The newest sections of Starlight Park connect the east side of the Bronx River to the ballfields and playgrounds on its western shore.


Looking across the Bronx River towards the southern entrance of Starlight Park. The green hillside here was previously a parking lot for impounded cars.


A wall of concrete blocks was removed from the river’s edge here, and replaced with a softer shoreline, including an intertidal wetlands.



An even larger intertidal wetlands (left) has been planted in this section of Starlight Park, which was previously home to an auto wrecking business.


A new pedestrian bridge connecting to the southern end of Starlight Park has been built next to an older Amtrak bridge, along their Northeast Corridor train line.


The community on the Bronx River’s east side was previously cut off from Starlight Park and the waterfront by the Amtrak train tracks. A new pedestrian bridge, seen in the distance, crosses above the tracks.

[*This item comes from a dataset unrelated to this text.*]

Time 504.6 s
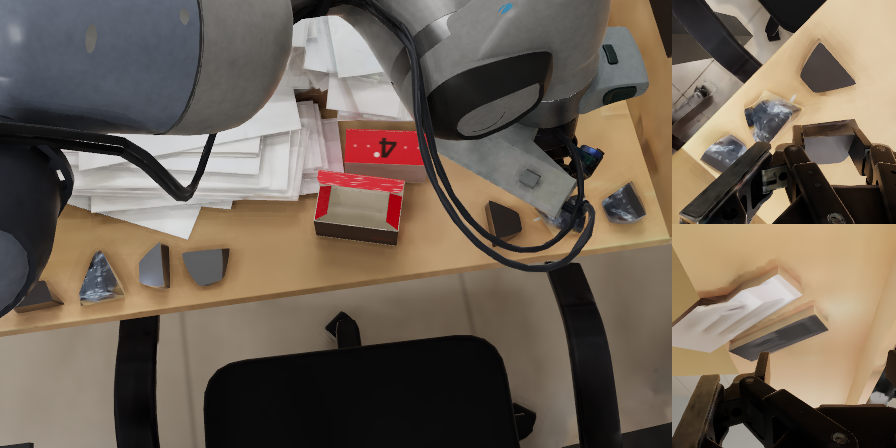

Several systems of stone weirs and rainwater detention ponds have been built throughout the new sections of Starlight Park, to capture and detain stormwater, before slowly releasing it into the Bronx River.


A stone weir and channel, designed to slowly release water down into a new rainwater garden. These pieces of green infrastructure are interwoven into the parks paths and public spaces.


The new park features a series of gently rising ramps, bringing visitors up the pedestrian bridge over the Amtrak train tracks. The pathways provide overlooks onto the new rain gardens and the Bronx River.


A third pedestrian bridge, crossing over the Bronx River to a larger section of Starlight Park that was completed in 2013.


The new sections of Starlight Park also include a narrow trail along the east side of the Bronx River, next to the Amtrak train tracks.


This trail travels through forests and wetlands, creating a new half-mile looping pathway around the river. Previously, this side of the river was undeveloped and not open to the public.